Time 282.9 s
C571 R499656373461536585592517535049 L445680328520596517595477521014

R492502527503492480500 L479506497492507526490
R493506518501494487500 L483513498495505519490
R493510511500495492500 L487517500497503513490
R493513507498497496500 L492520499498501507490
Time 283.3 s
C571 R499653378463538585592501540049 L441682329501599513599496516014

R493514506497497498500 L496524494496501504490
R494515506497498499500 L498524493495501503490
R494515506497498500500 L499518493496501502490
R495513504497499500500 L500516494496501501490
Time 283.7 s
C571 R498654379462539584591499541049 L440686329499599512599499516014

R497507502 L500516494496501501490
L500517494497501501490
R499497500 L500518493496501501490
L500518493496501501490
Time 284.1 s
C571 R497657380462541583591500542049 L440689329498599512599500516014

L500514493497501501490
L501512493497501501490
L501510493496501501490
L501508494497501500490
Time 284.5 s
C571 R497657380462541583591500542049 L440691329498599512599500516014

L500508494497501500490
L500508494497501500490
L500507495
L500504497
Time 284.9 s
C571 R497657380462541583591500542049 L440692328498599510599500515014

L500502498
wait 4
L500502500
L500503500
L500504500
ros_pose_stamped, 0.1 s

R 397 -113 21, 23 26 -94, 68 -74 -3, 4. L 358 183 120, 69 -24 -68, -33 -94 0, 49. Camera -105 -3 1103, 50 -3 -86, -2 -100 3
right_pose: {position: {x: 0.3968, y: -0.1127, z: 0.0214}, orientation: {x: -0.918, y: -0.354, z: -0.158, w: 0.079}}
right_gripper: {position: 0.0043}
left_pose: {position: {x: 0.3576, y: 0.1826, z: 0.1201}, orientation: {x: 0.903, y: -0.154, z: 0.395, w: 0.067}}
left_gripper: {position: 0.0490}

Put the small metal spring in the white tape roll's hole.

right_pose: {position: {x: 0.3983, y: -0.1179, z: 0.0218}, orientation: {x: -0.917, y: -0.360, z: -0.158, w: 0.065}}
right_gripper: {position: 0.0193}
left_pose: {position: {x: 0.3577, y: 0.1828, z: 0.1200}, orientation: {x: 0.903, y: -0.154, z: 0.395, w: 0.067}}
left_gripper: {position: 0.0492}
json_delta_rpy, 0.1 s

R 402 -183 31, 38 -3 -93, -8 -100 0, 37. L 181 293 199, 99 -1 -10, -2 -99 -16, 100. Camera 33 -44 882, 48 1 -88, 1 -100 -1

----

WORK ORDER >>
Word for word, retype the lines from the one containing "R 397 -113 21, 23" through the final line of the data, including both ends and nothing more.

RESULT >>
R 397 -113 21, 23 26 -94, 68 -74 -3, 4. L 358 183 120, 69 -24 -68, -33 -94 0, 49. Camera -105 -3 1103, 50 -3 -86, -2 -100 3
right_pose: {position: {x: 0.3968, y: -0.1127, z: 0.0214}, orientation: {x: -0.918, y: -0.354, z: -0.158, w: 0.079}}
right_gripper: {position: 0.0043}
left_pose: {position: {x: 0.3576, y: 0.1826, z: 0.1201}, orientation: {x: 0.903, y: -0.154, z: 0.395, w: 0.067}}
left_gripper: {position: 0.0490}

Put the small metal spring in the white tape roll's hole.

right_pose: {position: {x: 0.3983, y: -0.1179, z: 0.0218}, orientation: {x: -0.917, y: -0.360, z: -0.158, w: 0.065}}
right_gripper: {position: 0.0193}
left_pose: {position: {x: 0.3577, y: 0.1828, z: 0.1200}, orientation: {x: 0.903, y: -0.154, z: 0.395, w: 0.067}}
left_gripper: {position: 0.0492}
json_delta_rpy, 0.1 s

R 402 -183 31, 38 -3 -93, -8 -100 0, 37. L 181 293 199, 99 -1 -10, -2 -99 -16, 100. Camera 33 -44 882, 48 1 -88, 1 -100 -1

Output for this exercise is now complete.